At least so they were. The behavior of the United States has made this no longer so. First, the administration made it clear to Zelenskyy that their military support is contingent on the “cards” that you have. No loyalty. After that Vance’s disdain for Europe leaked to the public, alienating America’s most important ally. Finally, last week Trump revealed “retaliatory tariffs” on all the nations of the world. Without concern about whether they are allies or enemies. Now both Japan, Korea, and the EU are looking toward China to jointly respond against the United States. Instead of relying on its strength—its allies—the US squandered every tool it had to only to attack China in a way that seemed designed to guarantee a loss.
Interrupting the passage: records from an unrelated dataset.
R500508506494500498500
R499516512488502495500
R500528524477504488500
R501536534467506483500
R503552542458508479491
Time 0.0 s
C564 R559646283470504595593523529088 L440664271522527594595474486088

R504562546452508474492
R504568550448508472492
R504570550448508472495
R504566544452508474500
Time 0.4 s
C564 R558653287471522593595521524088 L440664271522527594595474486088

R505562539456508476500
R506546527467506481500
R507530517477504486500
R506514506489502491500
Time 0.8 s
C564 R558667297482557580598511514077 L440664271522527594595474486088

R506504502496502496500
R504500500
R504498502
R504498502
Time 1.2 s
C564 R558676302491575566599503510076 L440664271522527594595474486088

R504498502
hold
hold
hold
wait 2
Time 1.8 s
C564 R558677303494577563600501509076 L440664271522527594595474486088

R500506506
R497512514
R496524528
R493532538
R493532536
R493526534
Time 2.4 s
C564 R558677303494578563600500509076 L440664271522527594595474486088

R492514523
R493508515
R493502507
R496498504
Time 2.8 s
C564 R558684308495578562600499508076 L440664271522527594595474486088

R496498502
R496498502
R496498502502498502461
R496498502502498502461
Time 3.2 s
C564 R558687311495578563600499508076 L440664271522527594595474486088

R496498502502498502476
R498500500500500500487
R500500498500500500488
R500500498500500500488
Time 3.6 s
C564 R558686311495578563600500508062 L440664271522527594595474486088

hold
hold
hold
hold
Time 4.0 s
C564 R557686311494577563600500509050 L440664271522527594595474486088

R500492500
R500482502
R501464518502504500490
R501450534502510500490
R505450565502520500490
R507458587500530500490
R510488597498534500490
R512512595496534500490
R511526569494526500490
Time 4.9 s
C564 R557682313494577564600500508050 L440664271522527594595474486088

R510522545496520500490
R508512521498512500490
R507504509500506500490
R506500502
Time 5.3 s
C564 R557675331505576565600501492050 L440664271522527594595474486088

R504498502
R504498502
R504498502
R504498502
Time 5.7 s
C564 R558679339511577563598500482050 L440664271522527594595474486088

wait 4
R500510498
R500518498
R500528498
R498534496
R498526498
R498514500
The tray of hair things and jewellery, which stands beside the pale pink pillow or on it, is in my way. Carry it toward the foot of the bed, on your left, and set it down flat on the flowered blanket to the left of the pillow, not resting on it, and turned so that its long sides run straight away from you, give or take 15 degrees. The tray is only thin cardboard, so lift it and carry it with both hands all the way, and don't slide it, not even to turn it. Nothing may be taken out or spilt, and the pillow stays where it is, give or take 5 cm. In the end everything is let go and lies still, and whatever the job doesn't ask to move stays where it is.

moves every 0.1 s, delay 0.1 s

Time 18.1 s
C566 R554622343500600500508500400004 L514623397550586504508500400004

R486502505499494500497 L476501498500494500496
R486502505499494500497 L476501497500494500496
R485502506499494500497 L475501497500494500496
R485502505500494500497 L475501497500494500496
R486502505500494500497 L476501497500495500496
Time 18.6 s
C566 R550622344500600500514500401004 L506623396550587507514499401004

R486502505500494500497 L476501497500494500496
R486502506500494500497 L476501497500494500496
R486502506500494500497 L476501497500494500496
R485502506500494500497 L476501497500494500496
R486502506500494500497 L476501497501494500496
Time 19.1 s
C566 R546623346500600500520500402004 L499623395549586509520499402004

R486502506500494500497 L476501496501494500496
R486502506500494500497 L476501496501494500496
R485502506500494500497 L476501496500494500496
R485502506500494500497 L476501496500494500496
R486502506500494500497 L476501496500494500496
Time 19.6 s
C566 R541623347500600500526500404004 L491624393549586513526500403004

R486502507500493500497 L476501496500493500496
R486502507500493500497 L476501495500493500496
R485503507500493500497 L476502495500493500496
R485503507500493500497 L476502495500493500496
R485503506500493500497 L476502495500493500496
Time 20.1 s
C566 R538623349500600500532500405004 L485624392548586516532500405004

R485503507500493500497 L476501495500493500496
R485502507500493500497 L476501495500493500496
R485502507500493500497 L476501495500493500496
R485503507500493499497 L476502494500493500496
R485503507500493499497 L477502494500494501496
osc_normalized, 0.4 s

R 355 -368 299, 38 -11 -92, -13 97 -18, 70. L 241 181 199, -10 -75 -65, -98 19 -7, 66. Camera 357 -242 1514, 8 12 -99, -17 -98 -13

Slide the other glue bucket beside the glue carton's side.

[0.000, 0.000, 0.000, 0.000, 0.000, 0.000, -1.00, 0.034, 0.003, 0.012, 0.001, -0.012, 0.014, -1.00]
I wrote this section before I knew how much the Dow would drop today! Now I’m not so sure anymore.
The first paper I found suggests 3.9% GDP loss, eight Trump tariffs!
The original tariffs weren't designed to attack China, and seemed designed in a world where America would have been aiming to coordinate with Russia and China to divide spheres of influence equitably. The new anti China plan will have a lot of problems because it's obviously cobbled together from scraps.